Independence of Residuals from Factor Settings

Sample residuals versus factor setting plot

Sample residuals versus factor setting plot after adding a quadratic term

Sample residuals versus factor setting plot after adding
quadratic term

Interpreation of residuals versus factor setting plots

Figure 2.8 shows that the size of the residuals changed as a function of a predictor's settings. A graph like this suggests that the model needs a higher-order term in that predictor or that one should transform the predictor using a logarithm or square root, for example. Figure 2.9 shows the residuals for the same response after adding a quadratic term. Notice the single point widely separated from the other residuals in Figure 2.9. This point is an "outlier." That is, its position is well within the range of values used for this predictor in the investigation, but its result was somewhat lower than the model predicted. A signal that curvature is present is a trace resembling a "frown" or a "smile" in these graphs.
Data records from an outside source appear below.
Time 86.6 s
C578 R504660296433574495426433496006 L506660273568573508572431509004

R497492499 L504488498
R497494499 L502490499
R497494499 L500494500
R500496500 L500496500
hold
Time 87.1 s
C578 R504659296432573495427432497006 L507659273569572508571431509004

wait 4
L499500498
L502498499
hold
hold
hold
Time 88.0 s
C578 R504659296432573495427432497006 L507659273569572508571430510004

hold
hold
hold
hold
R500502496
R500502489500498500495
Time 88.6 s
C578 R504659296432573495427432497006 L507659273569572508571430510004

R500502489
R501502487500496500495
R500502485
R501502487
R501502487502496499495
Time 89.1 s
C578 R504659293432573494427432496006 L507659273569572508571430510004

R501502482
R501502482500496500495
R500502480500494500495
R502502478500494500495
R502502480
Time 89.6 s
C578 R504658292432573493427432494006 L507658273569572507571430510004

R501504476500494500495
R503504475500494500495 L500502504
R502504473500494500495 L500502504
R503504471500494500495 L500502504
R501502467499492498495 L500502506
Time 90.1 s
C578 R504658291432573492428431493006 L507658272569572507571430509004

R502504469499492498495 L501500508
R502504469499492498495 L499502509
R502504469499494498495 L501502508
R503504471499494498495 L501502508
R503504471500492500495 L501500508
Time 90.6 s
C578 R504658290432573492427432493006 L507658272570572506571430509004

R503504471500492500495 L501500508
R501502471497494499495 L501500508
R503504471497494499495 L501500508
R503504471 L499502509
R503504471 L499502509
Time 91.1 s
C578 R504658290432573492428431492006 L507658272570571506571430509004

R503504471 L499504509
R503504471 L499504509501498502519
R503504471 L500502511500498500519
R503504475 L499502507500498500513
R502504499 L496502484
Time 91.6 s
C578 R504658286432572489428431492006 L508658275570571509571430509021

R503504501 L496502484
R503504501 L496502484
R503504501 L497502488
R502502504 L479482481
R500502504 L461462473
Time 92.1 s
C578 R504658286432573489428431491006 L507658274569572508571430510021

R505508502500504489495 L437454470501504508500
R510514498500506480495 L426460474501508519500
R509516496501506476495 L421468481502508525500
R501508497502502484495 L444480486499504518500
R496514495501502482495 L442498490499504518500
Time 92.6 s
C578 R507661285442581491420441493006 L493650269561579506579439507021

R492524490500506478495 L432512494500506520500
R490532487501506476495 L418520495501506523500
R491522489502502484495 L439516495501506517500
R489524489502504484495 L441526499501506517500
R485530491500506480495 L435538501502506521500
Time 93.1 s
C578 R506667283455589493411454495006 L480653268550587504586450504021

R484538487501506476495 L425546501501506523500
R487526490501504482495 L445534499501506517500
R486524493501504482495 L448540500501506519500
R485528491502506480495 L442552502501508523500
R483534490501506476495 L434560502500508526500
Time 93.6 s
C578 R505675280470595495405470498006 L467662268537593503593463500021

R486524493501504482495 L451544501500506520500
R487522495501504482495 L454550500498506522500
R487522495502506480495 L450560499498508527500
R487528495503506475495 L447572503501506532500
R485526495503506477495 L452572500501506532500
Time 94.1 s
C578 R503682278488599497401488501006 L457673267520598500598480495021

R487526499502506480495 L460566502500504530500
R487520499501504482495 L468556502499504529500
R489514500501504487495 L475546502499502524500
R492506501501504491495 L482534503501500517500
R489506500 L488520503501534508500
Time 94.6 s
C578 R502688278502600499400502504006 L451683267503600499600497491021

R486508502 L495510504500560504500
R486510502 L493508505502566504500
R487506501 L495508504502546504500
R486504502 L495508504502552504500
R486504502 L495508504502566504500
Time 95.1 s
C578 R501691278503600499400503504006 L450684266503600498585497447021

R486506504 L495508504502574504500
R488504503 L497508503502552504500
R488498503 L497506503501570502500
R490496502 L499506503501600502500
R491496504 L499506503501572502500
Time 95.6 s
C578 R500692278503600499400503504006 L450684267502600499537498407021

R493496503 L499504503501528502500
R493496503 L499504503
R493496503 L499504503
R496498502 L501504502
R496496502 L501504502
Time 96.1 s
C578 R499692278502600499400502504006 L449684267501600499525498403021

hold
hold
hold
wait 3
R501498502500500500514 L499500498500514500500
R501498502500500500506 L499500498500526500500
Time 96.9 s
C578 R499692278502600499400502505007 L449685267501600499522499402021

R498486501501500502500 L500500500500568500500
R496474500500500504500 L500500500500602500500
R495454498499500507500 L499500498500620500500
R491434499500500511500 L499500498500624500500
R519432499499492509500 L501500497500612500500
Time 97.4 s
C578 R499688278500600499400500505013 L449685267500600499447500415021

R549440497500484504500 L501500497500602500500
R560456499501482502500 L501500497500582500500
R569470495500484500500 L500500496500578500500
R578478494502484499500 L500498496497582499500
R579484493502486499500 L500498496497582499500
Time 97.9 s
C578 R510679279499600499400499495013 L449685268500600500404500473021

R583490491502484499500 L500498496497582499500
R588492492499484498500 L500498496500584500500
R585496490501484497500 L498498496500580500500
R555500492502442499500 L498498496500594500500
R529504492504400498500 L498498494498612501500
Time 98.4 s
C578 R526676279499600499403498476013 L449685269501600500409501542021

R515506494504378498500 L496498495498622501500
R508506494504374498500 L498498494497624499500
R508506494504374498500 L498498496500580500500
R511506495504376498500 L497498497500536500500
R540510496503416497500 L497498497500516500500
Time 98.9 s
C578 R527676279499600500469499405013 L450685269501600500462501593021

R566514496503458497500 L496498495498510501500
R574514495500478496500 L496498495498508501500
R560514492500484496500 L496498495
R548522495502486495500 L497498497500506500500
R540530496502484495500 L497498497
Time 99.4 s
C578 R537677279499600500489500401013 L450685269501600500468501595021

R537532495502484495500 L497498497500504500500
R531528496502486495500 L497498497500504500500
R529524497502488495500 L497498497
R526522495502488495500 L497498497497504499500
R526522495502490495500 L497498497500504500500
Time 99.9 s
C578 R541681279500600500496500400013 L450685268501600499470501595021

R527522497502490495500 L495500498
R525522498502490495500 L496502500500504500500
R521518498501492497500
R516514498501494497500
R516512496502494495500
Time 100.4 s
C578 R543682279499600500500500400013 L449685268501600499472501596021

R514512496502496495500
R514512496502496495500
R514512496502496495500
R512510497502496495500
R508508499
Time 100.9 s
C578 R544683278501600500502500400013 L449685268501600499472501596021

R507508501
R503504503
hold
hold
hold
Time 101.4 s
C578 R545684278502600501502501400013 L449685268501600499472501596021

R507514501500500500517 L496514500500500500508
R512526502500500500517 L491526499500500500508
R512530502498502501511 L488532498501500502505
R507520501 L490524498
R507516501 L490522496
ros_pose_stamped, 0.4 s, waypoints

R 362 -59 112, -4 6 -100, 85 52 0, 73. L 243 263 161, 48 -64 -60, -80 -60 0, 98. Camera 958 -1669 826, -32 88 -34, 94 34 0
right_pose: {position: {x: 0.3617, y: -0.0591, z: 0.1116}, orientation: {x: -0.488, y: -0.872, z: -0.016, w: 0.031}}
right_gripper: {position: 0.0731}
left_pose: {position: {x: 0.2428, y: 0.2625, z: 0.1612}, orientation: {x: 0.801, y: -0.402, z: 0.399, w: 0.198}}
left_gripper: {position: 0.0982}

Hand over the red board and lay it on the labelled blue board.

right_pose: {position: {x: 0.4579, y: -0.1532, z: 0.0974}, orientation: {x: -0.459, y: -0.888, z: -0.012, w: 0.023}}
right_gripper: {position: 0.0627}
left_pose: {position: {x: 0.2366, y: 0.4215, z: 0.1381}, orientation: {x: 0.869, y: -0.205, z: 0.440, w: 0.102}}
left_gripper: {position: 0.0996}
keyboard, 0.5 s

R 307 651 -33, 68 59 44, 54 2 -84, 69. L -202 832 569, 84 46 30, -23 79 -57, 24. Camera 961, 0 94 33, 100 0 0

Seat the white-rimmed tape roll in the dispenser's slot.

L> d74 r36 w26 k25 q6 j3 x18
Sample residuals versus factor setting plot lacking one or more higher-order terms

Interpretation of plot

The example given in Figures 2.8 and 2.9 obviously involves five levels of the predictor. The experiment utilized a response surface design. For the simple factorial design that includes center points, if the response model being considered lacked one or more higher-order terms, the plot of residuals versus factor settings might appear as in Figure 2.10.

Graph indicates prescence of curvature

While the graph gives a definite signal that curvature is present, identifying the source of that curvature is not possible due to the structure of the design. Graphs generated using the other predictors in that situation would have very similar appearances.

Additional discussion of residual analysis

Note: Residuals are an important subject discussed repeatedly in this Handbook. For example, graphical residual plots are discussed in Chapter 1 and the general examination of residuals as a part of model building is discussed in Chapter 4.